As the music rages, Dark Ocean Summoning is used by Saga and her allies to ritually transform the ocean of darkness that is the Dark Place into Cauldron Lake so that can be transversed by Alan, allowing him to escape the Dark Place and come back into our world. The song calls Alan from “the city of dreams” – his version of New York in the Dark Place – and banishes the lies that label him a “Servant of Night” – rebuking the Dark Presence’s attempts to possess him and corrupt him – and calls upon Alan to “come save your soul…new and whole” from the damage done to it by the Dark Presence.
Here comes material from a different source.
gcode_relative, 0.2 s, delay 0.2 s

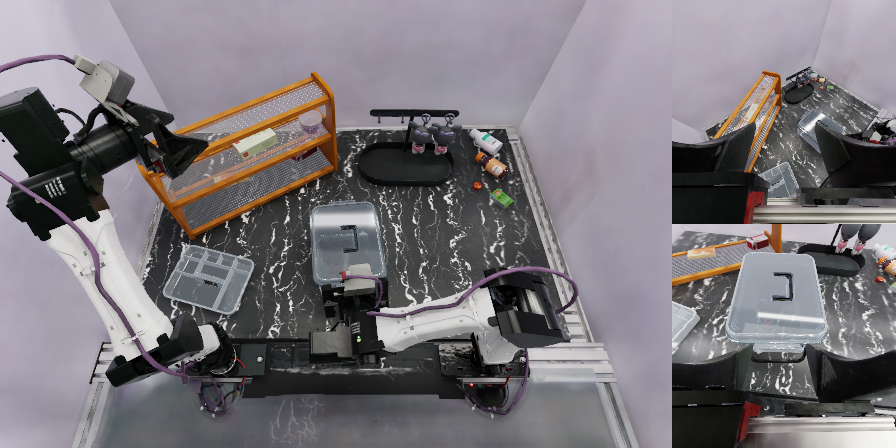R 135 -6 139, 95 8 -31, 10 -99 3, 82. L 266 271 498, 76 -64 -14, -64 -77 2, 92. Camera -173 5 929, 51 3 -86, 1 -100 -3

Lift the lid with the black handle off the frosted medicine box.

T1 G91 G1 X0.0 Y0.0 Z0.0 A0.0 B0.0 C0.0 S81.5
The ritual’s ultimate purpose is to summon Alan by name and return him “to the Light.” In addition to an utterly epic power metal song, it is a stunning display of the power of ritual to conquer chaos through the power of words to create and order the universe.
For my Latter-day Saint readers, the ritual echoes here should be interesting. The idea of ritually assuming a new name and identity, as Odin and Tor do, and then reenacting that identity through a visual and audio presentation that features the defeat of chaos through creation and ritual action (including standing, speaking, and dress) should all sound and feel very familiar.
Final Thoughts
Alan Wake 2 isn’t just a video game. It is a work of art. And by being so, it demonstrates the power of video games to utilize multiple forms of media at once to produce not just interactive experiences, but interactive artistic experiences. It has earned every accolade heaped upon it and far more. The gameplay is fun and perfect for the game. There is depth to the story and its symbolism that will richly reward those who plumb its depths. The music is absolutely incredible. I’ve been listening to the soundtrack on repeat since completing the game. And at 25+ hours, you really get your money’s worth. It really is everything that makes a game no just into something you play, but something you experience.
It is well worth the purchase.
And with that, I think its time that I started it all over again.